Der renommierte Züricher Toxikologe Hans Brandenberger schrieb dazu 2010 in einem Beitrag für die Welt am Sonntag, dass der Abgleich der chemischen Analysedaten seines 1994 erstellten Gutachtens mit den Angaben zum Ablauf des Barschel-Todes, wie ihn der ehemalige Mossad-Agent Victor Ostrovsky in seinem Buch „Geheimakte Mossad“ schildert, bis in Details hinein übereinstimmen. Brandenberger erstattete seine Gutachten im Auftrag der Familie Barschels völlig unabhängig, die wohl auch deshalb nicht in die offiziellen Ermittlungen eingehen durften. Ostrovsky hatte sich zwar als Zeuge zur Verfügung gestellt, aber die deutsche Justiz war an seinen Aussagen nicht interessiert …

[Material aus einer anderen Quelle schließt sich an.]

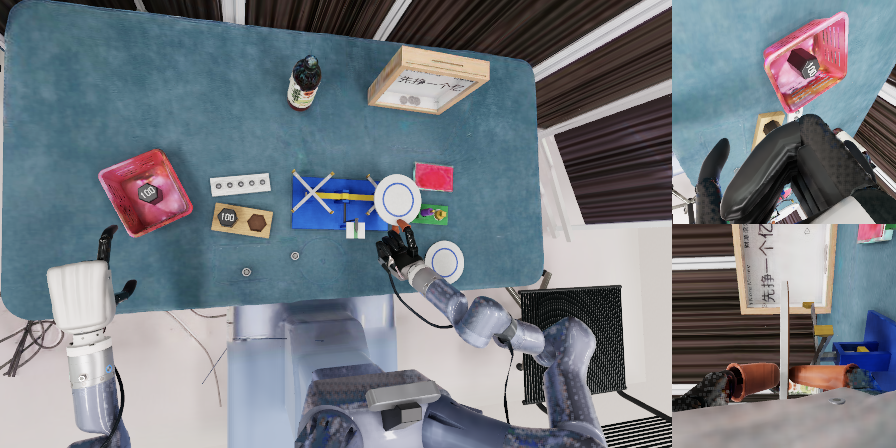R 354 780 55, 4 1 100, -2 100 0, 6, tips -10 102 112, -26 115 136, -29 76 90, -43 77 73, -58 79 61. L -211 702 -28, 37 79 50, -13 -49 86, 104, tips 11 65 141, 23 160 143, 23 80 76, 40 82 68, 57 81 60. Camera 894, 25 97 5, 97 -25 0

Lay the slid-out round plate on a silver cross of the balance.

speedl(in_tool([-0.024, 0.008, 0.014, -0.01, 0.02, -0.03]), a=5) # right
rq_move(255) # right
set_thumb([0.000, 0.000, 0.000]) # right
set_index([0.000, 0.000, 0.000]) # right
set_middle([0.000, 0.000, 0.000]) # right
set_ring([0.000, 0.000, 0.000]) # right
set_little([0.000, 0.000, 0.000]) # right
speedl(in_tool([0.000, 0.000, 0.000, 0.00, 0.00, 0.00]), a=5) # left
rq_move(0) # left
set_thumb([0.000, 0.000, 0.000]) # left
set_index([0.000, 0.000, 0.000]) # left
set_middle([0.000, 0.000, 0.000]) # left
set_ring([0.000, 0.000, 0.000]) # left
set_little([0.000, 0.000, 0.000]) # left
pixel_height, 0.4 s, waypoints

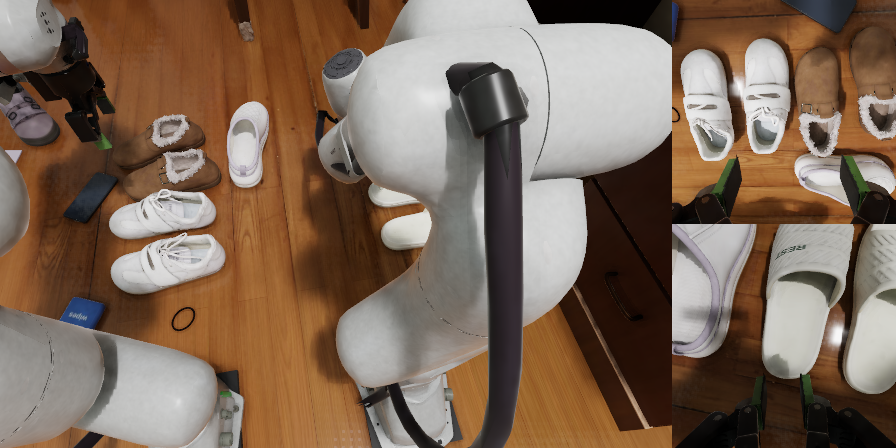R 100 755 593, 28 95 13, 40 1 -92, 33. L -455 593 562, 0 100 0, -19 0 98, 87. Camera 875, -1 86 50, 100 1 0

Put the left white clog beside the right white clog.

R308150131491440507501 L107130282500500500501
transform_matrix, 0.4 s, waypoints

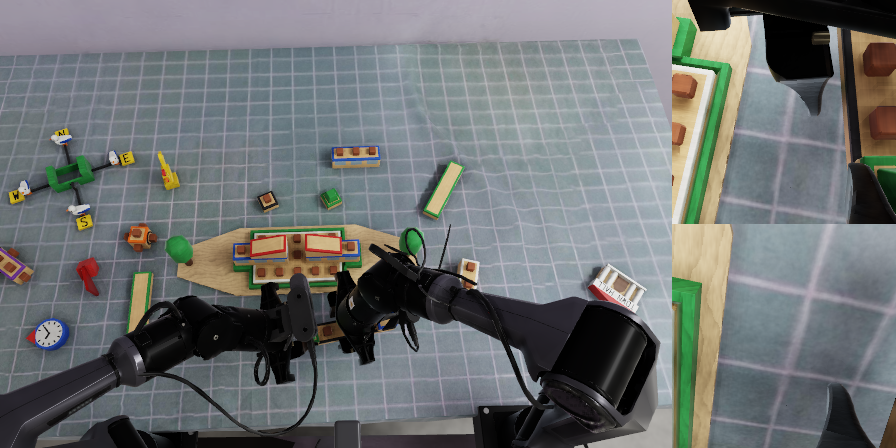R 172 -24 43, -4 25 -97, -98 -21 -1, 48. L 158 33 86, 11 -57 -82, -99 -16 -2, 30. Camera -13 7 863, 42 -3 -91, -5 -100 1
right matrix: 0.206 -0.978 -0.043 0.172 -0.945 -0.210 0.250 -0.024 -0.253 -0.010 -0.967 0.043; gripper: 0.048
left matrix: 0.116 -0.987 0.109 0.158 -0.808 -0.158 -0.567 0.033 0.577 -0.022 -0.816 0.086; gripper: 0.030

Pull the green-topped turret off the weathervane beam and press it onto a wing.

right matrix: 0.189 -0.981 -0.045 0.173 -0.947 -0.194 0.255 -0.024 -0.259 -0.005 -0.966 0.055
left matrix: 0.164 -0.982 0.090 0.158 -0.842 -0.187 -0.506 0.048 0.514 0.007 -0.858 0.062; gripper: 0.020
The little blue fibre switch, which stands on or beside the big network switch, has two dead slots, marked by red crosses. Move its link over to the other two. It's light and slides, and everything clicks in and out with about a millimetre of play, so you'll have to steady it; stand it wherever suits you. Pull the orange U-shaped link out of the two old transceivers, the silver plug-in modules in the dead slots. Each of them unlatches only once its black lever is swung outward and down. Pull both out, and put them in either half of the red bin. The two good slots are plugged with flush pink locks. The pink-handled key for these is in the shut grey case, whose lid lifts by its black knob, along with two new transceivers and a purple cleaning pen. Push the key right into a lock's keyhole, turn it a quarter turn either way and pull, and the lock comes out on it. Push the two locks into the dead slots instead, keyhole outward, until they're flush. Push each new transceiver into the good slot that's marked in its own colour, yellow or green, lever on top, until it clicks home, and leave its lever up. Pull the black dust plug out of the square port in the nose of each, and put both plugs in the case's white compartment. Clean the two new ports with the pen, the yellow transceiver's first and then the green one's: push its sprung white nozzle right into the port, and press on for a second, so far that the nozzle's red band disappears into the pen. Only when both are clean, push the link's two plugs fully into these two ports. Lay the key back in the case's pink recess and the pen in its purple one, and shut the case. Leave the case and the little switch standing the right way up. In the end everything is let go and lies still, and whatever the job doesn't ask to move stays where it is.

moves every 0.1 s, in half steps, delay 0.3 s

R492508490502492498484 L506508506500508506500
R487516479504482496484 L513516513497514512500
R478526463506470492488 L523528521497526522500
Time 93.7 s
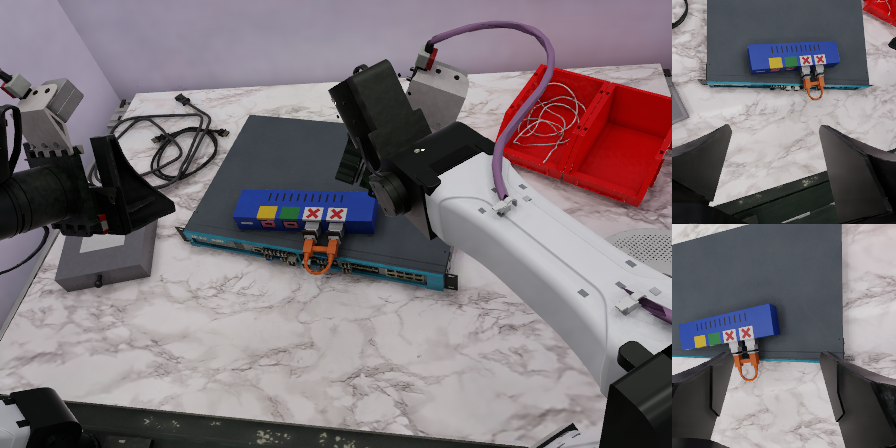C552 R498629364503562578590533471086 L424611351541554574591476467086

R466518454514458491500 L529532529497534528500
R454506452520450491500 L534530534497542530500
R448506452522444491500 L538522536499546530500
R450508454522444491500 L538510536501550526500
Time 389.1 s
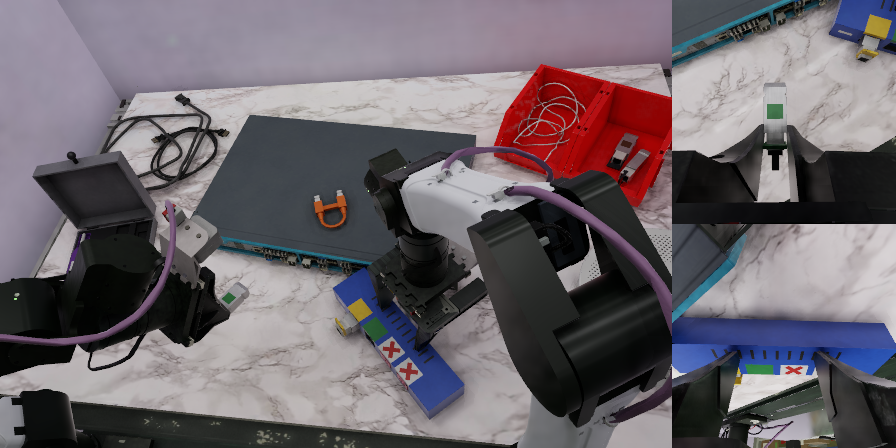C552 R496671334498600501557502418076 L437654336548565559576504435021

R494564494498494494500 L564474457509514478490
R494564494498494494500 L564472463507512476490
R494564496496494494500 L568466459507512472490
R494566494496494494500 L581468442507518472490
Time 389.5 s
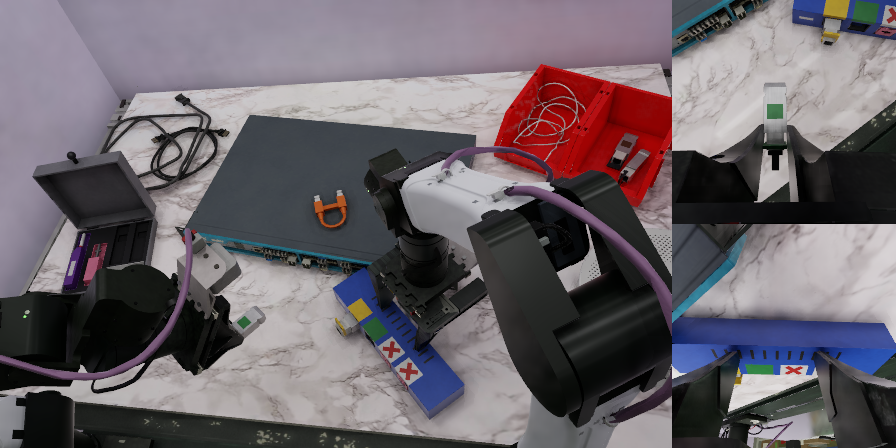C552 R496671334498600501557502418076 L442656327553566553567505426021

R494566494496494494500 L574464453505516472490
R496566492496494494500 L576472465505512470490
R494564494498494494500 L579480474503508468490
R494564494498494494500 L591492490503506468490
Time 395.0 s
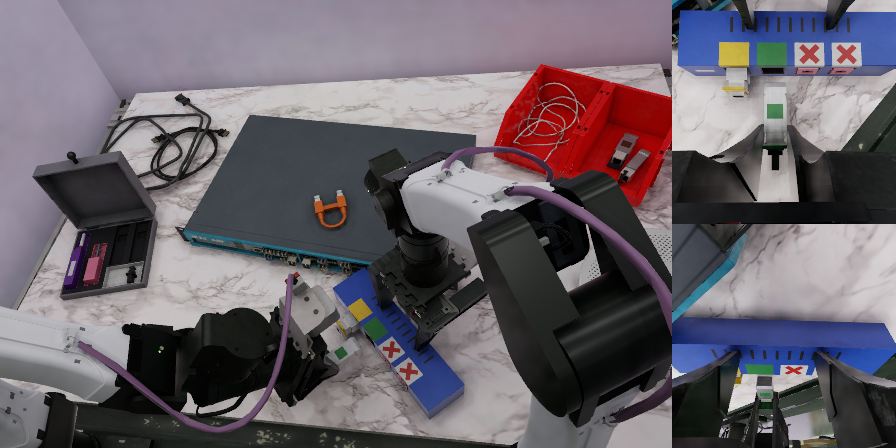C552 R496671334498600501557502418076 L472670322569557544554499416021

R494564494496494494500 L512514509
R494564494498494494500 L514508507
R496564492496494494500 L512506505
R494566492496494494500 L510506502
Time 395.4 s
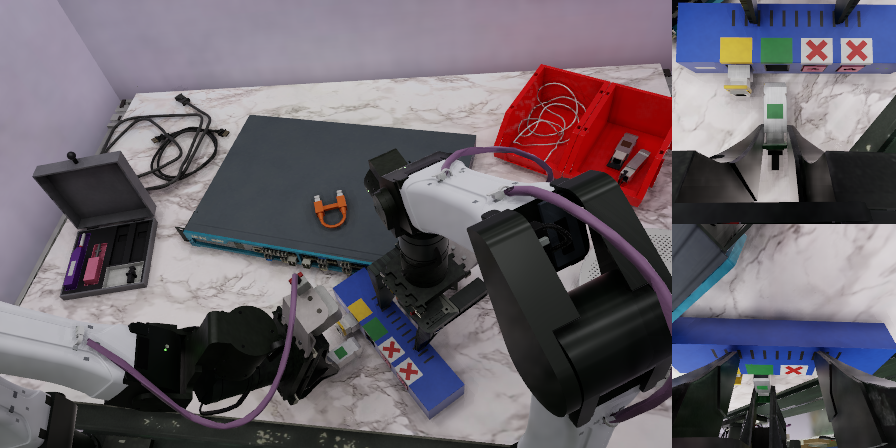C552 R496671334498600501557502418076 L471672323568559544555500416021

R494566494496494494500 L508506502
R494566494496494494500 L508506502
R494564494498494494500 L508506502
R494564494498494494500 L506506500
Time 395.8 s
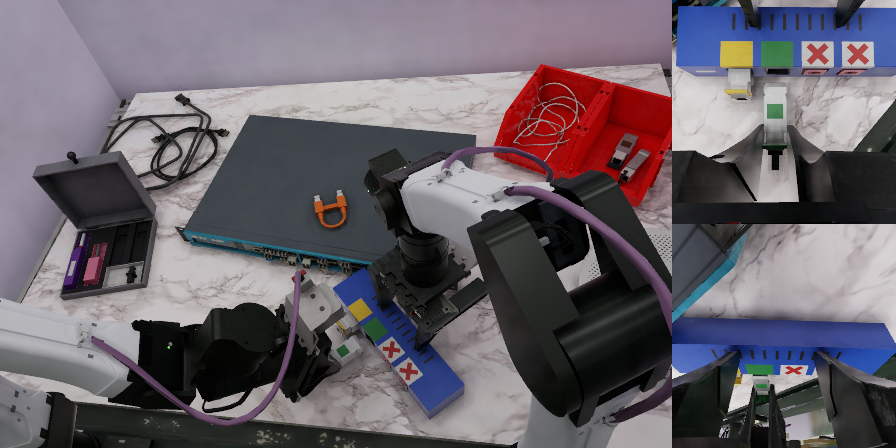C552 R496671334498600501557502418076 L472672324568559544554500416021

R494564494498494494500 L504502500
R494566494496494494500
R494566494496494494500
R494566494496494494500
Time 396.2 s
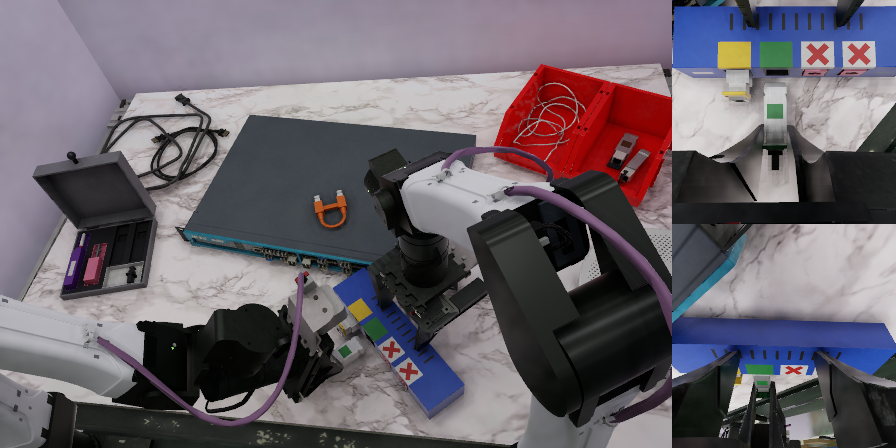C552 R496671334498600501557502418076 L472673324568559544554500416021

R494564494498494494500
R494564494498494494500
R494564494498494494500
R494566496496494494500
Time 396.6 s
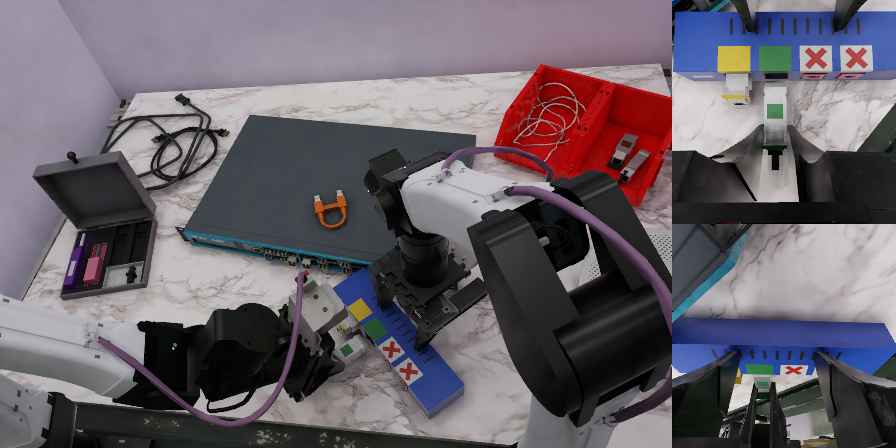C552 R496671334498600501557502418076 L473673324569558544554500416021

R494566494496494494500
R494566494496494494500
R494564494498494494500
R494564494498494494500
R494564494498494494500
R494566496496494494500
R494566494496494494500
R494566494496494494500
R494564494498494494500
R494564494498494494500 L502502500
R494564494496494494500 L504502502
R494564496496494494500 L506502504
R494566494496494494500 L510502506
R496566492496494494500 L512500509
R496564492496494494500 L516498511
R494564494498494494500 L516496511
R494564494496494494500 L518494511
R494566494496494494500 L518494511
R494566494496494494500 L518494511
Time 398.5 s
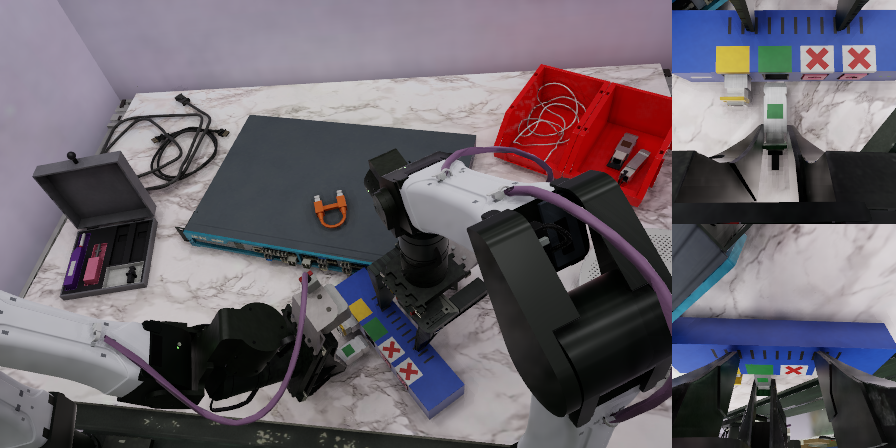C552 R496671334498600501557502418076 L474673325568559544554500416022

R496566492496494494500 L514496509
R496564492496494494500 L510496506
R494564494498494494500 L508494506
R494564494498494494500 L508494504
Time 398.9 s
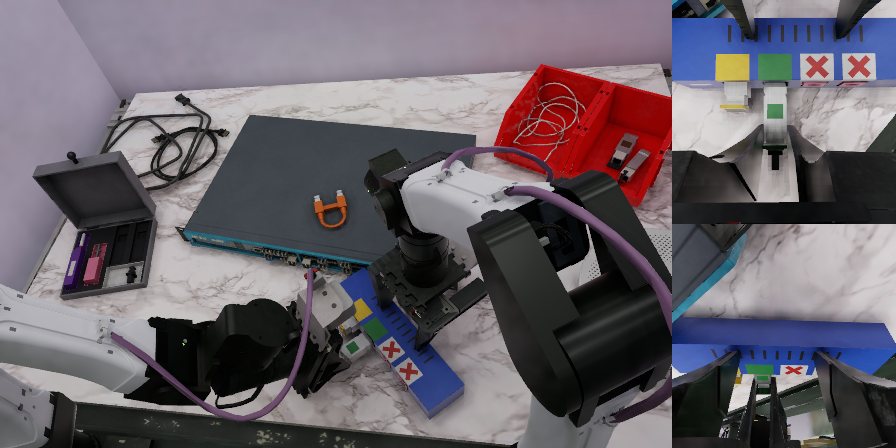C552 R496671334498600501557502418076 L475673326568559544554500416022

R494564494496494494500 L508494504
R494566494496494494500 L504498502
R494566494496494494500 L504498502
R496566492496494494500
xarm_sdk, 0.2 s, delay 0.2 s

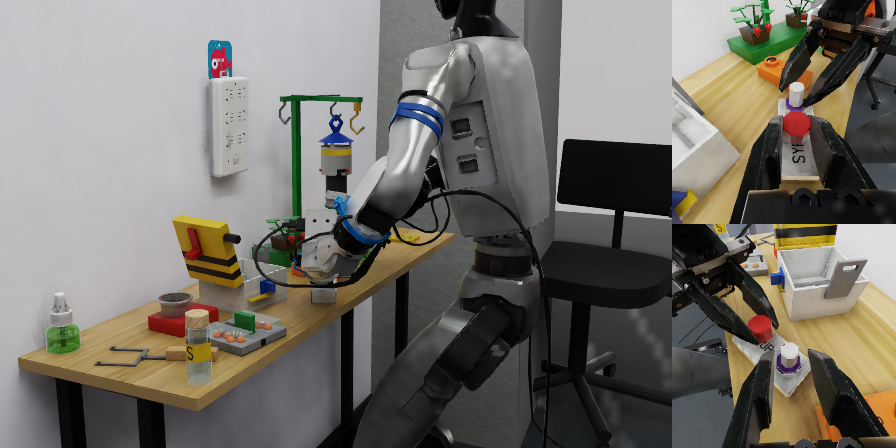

Mit einem im April 1998 vorgelegten Gesamtbericht schließt die Staatsanwaltschaft Lübeck die Ermittlungsakten, ohne den Mordverdacht belegt zu haben und ohne Selbstmord sicher auszuschließen. Wie wir bei Baentsch lesen, werden neue Hinweise von der Staatsanwaltschaft in Lübeck nur noch zur Kenntnis genommen: „Ermittlungsaktivitäten löst nicht einmal mehr ein Bekennerschreiben aus, das die Witwe Freya Barschel Anfang 2003 erreicht: Ein Berufsverbrecher bezichtigt sich, unter den rund 200 von ihm ausgeführten Auftragsmorden auch den Mord an Uwe Barschel begangen zu haben.“ Ob die angeblich neu aufgetauchten Indizien, DNA-Rückstände einer fremden Person an Barschels Kleidung, Licht in die damaligen zweifellos dunklen Machenschaften bringen, ist also zu bezweifeln.
Übrigens hatte sich auch Heinrich Wille, der 1992 Leiter der Lübecker Staatsanwaltschaft wurde, in einem 2011 erschienenen Buch mit dem Fall befasst: „Ein Mord, der keiner sein durfte“. Er betont im Untertitel zwar die Grenzen des Rechtsstaates, verschweigt aber wesentliche Ermittlungsergebnisse.
Für den viel gepriesenen Rechtsstaat erweist sich der Barschel-Fall als Katastrophe im System. Denn jeder kann sich doch vorstellen, dass in einem Staat, in dem selbst die harmlose Arbeitslosenstatistik, für die man nur die vier Grundrechenarten beherrschen muss, gefälscht wird, in einem politisch brisanten Fall noch ganz andere Verschleierungs- und Vertuschungstaktiken von höchster Stelle zur Anwendung gelangen. Wahrheit ist das, was politisch gewollt ist. Damit wird aber das Strafverfahren selbst grundsätzlich in Frage gestellt, jede Aufklärung vereitelt.
Sprānolōs? Erstaunen? Entsetzen? Aufschrei? Das reicht heute schon lange nicht mehr, nicht nur die Worte müssen wieder etwas gelten. Man muss etwas tun. Denn je weiter sich mit der Zeit der Fall Barschel in der Vergangenheit verliert, umso aktueller wird er.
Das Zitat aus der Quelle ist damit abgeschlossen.